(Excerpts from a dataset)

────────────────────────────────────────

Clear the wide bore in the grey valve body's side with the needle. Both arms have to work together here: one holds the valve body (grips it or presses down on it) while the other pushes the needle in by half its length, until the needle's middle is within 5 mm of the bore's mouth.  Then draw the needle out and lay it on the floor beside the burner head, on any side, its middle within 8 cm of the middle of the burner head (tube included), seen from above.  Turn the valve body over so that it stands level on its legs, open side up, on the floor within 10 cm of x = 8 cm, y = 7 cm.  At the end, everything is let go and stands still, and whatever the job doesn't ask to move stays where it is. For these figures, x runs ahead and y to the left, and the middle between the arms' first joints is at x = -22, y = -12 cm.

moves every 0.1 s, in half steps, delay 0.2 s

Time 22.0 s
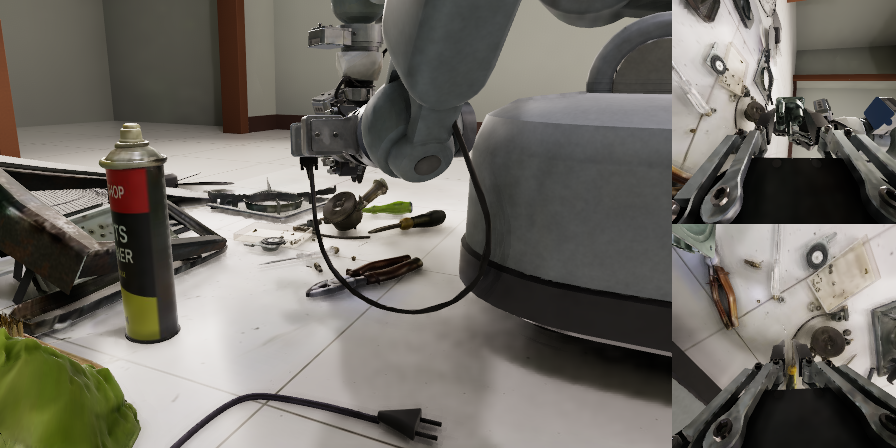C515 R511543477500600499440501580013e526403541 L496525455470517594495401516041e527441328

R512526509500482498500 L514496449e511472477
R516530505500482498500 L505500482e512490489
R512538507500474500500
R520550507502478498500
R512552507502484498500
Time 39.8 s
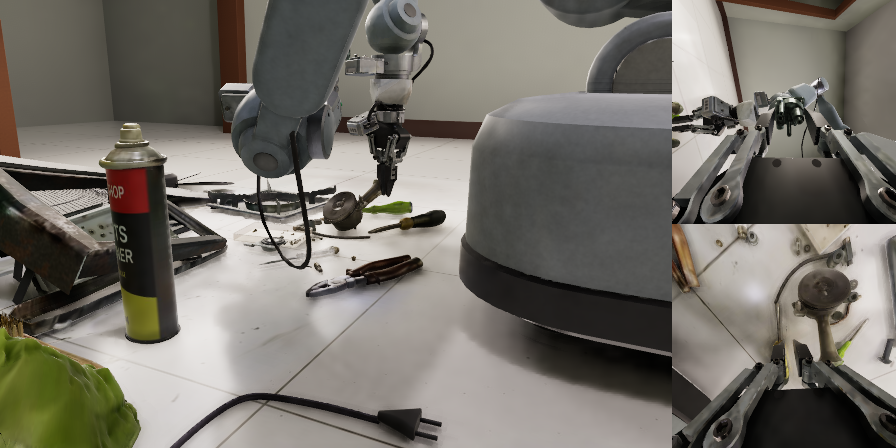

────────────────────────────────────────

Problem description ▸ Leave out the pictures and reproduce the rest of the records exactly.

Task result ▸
Clear the wide bore in the grey valve body's side with the needle. Both arms have to work together here: one holds the valve body (grips it or presses down on it) while the other pushes the needle in by half its length, until the needle's middle is within 5 mm of the bore's mouth.  Then draw the needle out and lay it on the floor beside the burner head, on any side, its middle within 8 cm of the middle of the burner head (tube included), seen from above.  Turn the valve body over so that it stands level on its legs, open side up, on the floor within 10 cm of x = 8 cm, y = 7 cm.  At the end, everything is let go and stands still, and whatever the job doesn't ask to move stays where it is. For these figures, x runs ahead and y to the left, and the middle between the arms' first joints is at x = -22, y = -12 cm.

moves every 0.1 s, in half steps, delay 0.2 s

Time 22.0 s
C515 R511543477500600499440501580013e526403541 L496525455470517594495401516041e527441328

R512526509500482498500 L514496449e511472477
R516530505500482498500 L505500482e512490489
R512538507500474500500
R520550507502478498500
R512552507502484498500
Time 39.8 s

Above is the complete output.